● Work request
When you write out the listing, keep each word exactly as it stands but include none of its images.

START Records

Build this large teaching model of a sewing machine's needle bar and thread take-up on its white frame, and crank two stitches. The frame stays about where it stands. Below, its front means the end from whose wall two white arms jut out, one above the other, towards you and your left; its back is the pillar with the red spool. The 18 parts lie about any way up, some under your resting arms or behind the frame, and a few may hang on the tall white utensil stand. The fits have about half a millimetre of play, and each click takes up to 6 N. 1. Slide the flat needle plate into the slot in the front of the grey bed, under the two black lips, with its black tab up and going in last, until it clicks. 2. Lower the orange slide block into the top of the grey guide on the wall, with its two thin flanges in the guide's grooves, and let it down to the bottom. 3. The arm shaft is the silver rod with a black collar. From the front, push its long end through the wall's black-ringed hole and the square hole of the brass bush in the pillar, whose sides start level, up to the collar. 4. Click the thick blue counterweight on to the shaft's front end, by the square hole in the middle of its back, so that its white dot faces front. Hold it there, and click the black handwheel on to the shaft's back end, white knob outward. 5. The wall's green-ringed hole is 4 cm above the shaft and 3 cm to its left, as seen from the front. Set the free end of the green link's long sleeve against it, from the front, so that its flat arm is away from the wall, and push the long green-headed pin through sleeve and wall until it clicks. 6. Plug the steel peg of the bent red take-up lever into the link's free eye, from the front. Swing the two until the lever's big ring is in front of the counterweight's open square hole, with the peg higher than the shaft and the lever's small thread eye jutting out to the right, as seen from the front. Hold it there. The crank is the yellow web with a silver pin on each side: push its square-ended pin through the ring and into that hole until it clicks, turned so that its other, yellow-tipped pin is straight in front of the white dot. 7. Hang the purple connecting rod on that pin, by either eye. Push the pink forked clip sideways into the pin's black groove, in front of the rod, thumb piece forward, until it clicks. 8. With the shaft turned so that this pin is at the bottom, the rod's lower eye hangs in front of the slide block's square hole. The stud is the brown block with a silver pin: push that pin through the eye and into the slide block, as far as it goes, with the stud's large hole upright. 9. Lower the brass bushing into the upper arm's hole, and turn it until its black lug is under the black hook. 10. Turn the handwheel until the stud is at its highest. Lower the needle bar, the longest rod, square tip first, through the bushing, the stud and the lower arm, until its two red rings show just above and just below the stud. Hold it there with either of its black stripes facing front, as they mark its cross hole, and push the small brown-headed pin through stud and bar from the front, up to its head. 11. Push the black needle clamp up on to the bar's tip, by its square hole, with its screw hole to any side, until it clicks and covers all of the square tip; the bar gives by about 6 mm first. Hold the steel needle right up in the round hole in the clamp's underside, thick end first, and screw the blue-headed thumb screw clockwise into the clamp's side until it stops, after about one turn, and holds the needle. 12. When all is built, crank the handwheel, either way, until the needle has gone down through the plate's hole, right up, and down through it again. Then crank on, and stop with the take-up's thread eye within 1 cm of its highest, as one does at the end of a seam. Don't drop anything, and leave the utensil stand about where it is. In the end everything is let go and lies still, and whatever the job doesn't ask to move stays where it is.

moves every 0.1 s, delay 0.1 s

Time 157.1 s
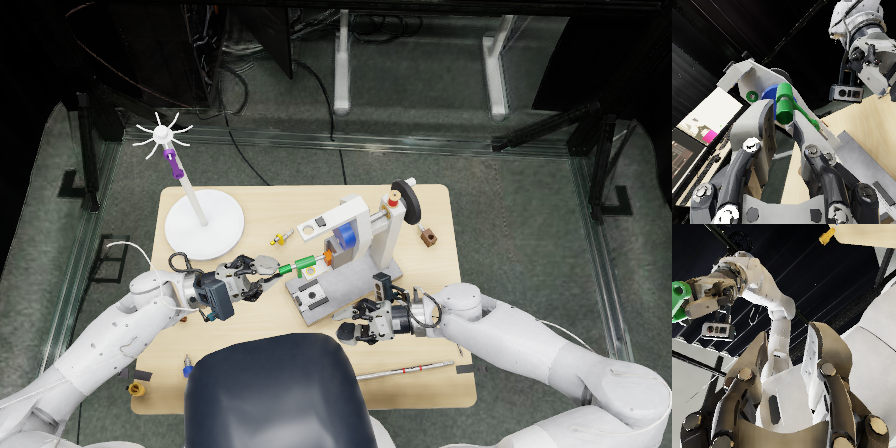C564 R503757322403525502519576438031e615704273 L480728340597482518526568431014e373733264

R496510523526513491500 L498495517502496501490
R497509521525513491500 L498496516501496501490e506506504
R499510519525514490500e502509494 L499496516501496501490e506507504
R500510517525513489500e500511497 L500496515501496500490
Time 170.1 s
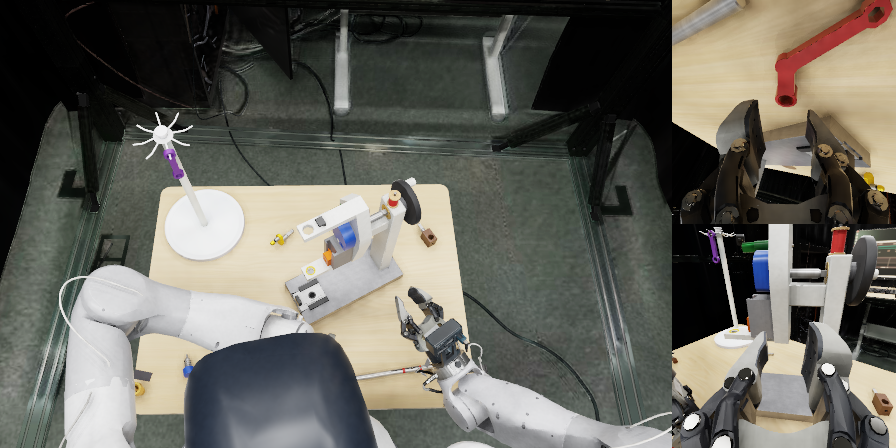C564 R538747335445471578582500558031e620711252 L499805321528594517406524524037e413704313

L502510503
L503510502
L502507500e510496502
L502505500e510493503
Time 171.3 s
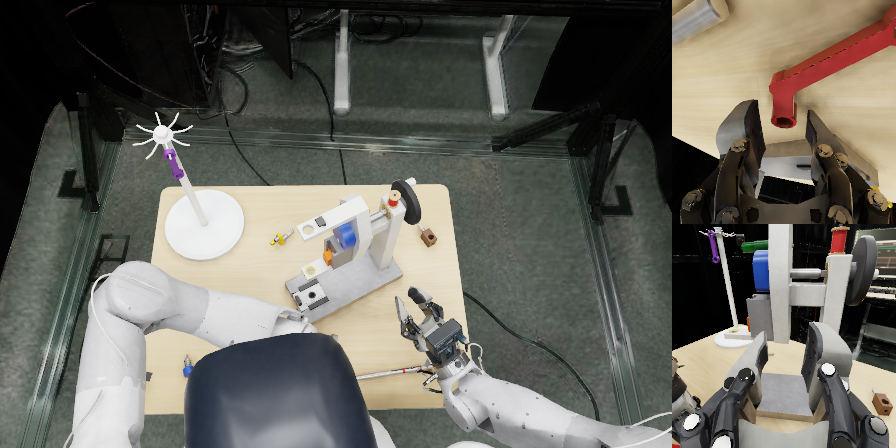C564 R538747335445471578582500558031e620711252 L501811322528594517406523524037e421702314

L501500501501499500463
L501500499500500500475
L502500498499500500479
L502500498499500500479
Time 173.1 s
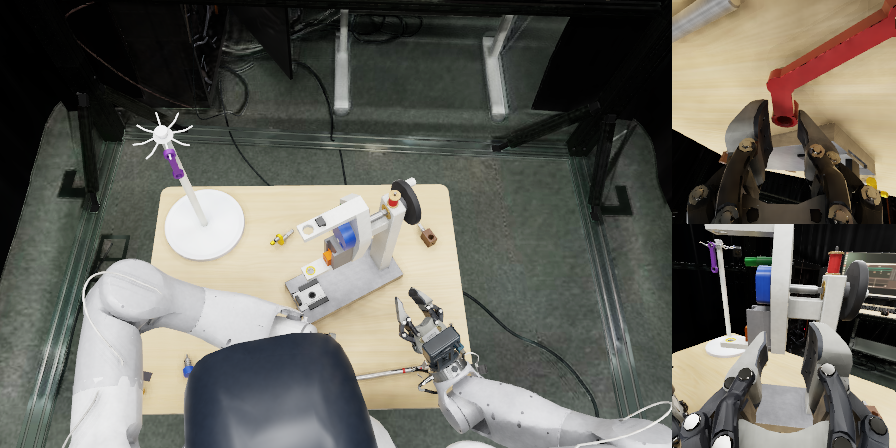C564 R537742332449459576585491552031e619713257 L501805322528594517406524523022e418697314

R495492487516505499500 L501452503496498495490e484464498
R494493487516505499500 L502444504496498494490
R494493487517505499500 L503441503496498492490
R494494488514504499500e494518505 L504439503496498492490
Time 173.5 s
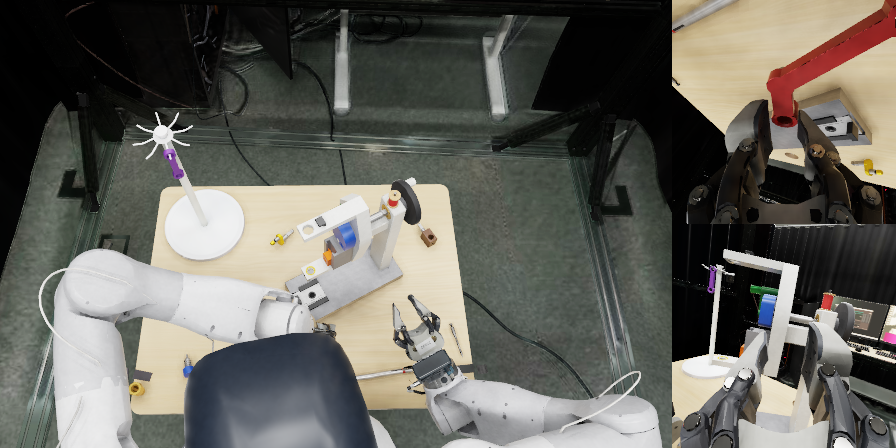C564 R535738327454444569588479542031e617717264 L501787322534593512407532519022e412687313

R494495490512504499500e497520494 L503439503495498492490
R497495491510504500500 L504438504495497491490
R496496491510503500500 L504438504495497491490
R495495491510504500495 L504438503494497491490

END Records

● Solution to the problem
Build this large teaching model of a sewing machine's needle bar and thread take-up on its white frame, and crank two stitches. The frame stays about where it stands. Below, its front means the end from whose wall two white arms jut out, one above the other, towards you and your left; its back is the pillar with the red spool. The 18 parts lie about any way up, some under your resting arms or behind the frame, and a few may hang on the tall white utensil stand. The fits have about half a millimetre of play, and each click takes up to 6 N. 1. Slide the flat needle plate into the slot in the front of the grey bed, under the two black lips, with its black tab up and going in last, until it clicks. 2. Lower the orange slide block into the top of the grey guide on the wall, with its two thin flanges in the guide's grooves, and let it down to the bottom. 3. The arm shaft is the silver rod with a black collar. From the front, push its long end through the wall's black-ringed hole and the square hole of the brass bush in the pillar, whose sides start level, up to the collar. 4. Click the thick blue counterweight on to the shaft's front end, by the square hole in the middle of its back, so that its white dot faces front. Hold it there, and click the black handwheel on to the shaft's back end, white knob outward. 5. The wall's green-ringed hole is 4 cm above the shaft and 3 cm to its left, as seen from the front. Set the free end of the green link's long sleeve against it, from the front, so that its flat arm is away from the wall, and push the long green-headed pin through sleeve and wall until it clicks. 6. Plug the steel peg of the bent red take-up lever into the link's free eye, from the front. Swing the two until the lever's big ring is in front of the counterweight's open square hole, with the peg higher than the shaft and the lever's small thread eye jutting out to the right, as seen from the front. Hold it there. The crank is the yellow web with a silver pin on each side: push its square-ended pin through the ring and into that hole until it clicks, turned so that its other, yellow-tipped pin is straight in front of the white dot. 7. Hang the purple connecting rod on that pin, by either eye. Push the pink forked clip sideways into the pin's black groove, in front of the rod, thumb piece forward, until it clicks. 8. With the shaft turned so that this pin is at the bottom, the rod's lower eye hangs in front of the slide block's square hole. The stud is the brown block with a silver pin: push that pin through the eye and into the slide block, as far as it goes, with the stud's large hole upright. 9. Lower the brass bushing into the upper arm's hole, and turn it until its black lug is under the black hook. 10. Turn the handwheel until the stud is at its highest. Lower the needle bar, the longest rod, square tip first, through the bushing, the stud and the lower arm, until its two red rings show just above and just below the stud. Hold it there with either of its black stripes facing front, as they mark its cross hole, and push the small brown-headed pin through stud and bar from the front, up to its head. 11. Push the black needle clamp up on to the bar's tip, by its square hole, with its screw hole to any side, until it clicks and covers all of the square tip; the bar gives by about 6 mm first. Hold the steel needle right up in the round hole in the clamp's underside, thick end first, and screw the blue-headed thumb screw clockwise into the clamp's side until it stops, after about one turn, and holds the needle. 12. When all is built, crank the handwheel, either way, until the needle has gone down through the plate's hole, right up, and down through it again. Then crank on, and stop with the take-up's thread eye within 1 cm of its highest, as one does at the end of a seam. Don't drop anything, and leave the utensil stand about where it is. In the end everything is let go and lies still, and whatever the job doesn't ask to move stays where it is.

moves every 0.1 s, delay 0.1 s

Time 157.1 s
C564 R503757322403525502519576438031e615704273 L480728340597482518526568431014e373733264

R496510523526513491500 L498495517502496501490
R497509521525513491500 L498496516501496501490e506506504
R499510519525514490500e502509494 L499496516501496501490e506507504
R500510517525513489500e500511497 L500496515501496500490
Time 170.1 s
C564 R538747335445471578582500558031e620711252 L499805321528594517406524524037e413704313

L502510503
L503510502
L502507500e510496502
L502505500e510493503
Time 171.3 s
C564 R538747335445471578582500558031e620711252 L501811322528594517406523524037e421702314

L501500501501499500463
L501500499500500500475
L502500498499500500479
L502500498499500500479
Time 173.1 s
C564 R537742332449459576585491552031e619713257 L501805322528594517406524523022e418697314

R495492487516505499500 L501452503496498495490e484464498
R494493487516505499500 L502444504496498494490
R494493487517505499500 L503441503496498492490
R494494488514504499500e494518505 L504439503496498492490
Time 173.5 s
C564 R535738327454444569588479542031e617717264 L501787322534593512407532519022e412687313

R494495490512504499500e497520494 L503439503495498492490
R497495491510504500500 L504438504495497491490
R496496491510503500500 L504438504495497491490
R495495491510504500495 L504438503494497491490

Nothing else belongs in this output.